I woke up at 6 this morning, forced myself out of bed, drank coffee, took a shower and started feeling awake and energized right about the time I received an email that my 8am class would not be happening because of inclement weather. I’m thinking the fact that I was slightly disappointed could be a sign that I’m losing my mind. I just hate to get behind and have the syllabus screwed up. I like things to happen as they’re outlined to happen. I’m pretty resistant to structure change.
Another neurosis revealed. Keeping score?
I felt reluctant to pack everything up and go to the gym since I didn’t want to have to take another shower (in other words, too lazy), so I got out the Wii Fit. I hesitate to call what I did a workout, but it was movement nonetheless.
I have one major complaint about the Fit: There is WAY too much downtime. All the clicking A and listening to the “trainer” say something and clicking to something else, etc. is a slight waste of time. I will admit that I’m in a spectacularly cranky mood, but it started to irritate me this morning. I guess what I really wanted was a good workout and I just wasn’t getting it.
The Fit is fun and syncs right up with my competitive nature, but I can’t quite consider it an exercise tool. I’m thinking I need to just remember that, enjoy it for what it is and remember that taking the lazy way out never makes me happy.
I think I’ve finally found something remotely healthy that curbs the ice cream cravings.

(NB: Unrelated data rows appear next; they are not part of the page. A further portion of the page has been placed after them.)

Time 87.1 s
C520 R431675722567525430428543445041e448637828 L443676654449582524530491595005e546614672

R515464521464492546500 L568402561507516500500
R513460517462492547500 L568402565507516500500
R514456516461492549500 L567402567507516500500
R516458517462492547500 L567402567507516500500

(1/2 c vanilla yogurt, 1/2 c kashi cereal, 1/2 banana, strawberries & blueberries. I ended up dumping it into a bowl because I’m not so swift with the food preparation and overstuffed the cup. Also, too lazy to take actual picture, but pretty good at hiding, huh?)
We went to dinner at a friend’s house on Saturday night and had this for dessert and I LOVED it. It had never occurred to me that I could use something other than plain yogurt (which Jon loves and I hate). I had it last night and again this morning. I was so excited you would’ve thought I’d given myself permission to eat actual ice cream for breakfast.